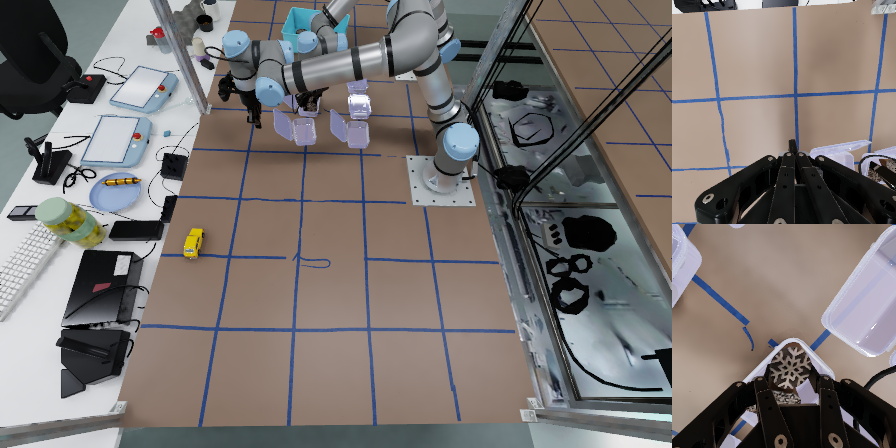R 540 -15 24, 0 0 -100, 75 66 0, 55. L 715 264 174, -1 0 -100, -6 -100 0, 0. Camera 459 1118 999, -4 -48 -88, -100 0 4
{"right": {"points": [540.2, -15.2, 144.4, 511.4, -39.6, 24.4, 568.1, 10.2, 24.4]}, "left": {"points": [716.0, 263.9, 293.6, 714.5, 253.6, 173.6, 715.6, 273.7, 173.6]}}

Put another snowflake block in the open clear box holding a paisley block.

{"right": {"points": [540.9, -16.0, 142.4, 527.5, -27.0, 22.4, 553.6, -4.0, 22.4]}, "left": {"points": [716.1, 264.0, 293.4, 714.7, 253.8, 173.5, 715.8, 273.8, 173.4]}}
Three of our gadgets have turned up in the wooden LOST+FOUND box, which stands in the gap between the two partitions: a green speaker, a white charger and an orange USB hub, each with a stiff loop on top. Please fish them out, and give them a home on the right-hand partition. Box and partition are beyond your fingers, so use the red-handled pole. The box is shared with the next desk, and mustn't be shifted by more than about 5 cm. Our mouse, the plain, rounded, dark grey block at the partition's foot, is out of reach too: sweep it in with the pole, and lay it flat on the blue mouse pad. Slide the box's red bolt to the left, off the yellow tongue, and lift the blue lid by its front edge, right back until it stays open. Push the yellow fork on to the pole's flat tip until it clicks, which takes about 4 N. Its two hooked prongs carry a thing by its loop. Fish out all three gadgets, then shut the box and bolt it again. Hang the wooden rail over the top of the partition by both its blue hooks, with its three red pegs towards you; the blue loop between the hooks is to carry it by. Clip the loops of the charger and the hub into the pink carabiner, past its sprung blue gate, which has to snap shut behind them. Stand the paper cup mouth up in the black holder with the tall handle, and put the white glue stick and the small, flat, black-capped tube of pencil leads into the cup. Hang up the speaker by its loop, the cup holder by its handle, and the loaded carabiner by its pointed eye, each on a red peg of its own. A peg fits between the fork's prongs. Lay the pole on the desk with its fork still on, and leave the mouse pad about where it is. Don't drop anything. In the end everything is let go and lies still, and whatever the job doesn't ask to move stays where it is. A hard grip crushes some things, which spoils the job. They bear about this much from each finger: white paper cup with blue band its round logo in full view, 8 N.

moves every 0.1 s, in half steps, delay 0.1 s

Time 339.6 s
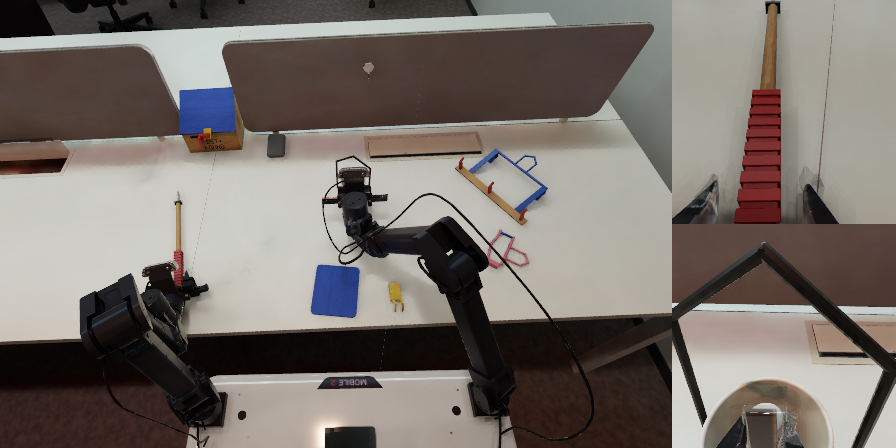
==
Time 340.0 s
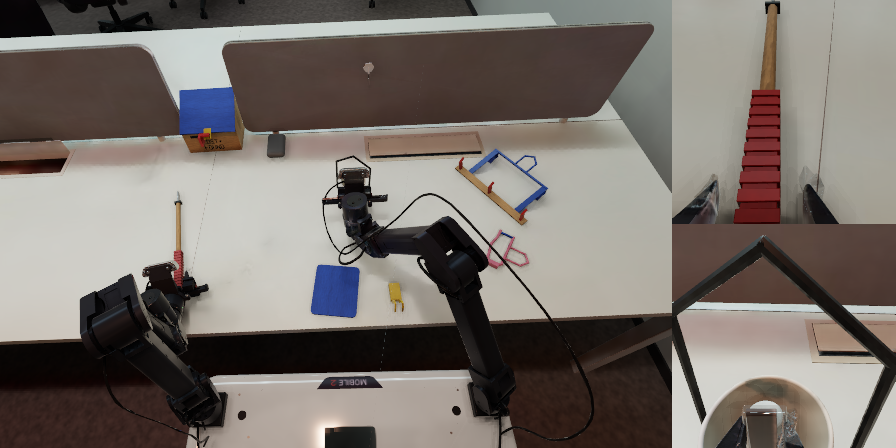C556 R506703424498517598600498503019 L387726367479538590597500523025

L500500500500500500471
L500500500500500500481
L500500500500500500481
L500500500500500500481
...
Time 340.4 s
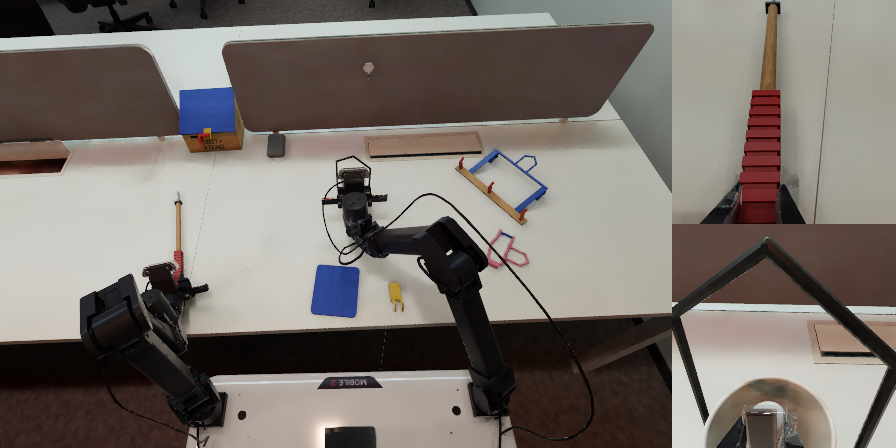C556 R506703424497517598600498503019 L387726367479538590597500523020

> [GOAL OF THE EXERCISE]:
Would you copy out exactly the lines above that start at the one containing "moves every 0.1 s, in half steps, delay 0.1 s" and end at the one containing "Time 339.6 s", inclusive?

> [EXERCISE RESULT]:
moves every 0.1 s, in half steps, delay 0.1 s

Time 339.6 s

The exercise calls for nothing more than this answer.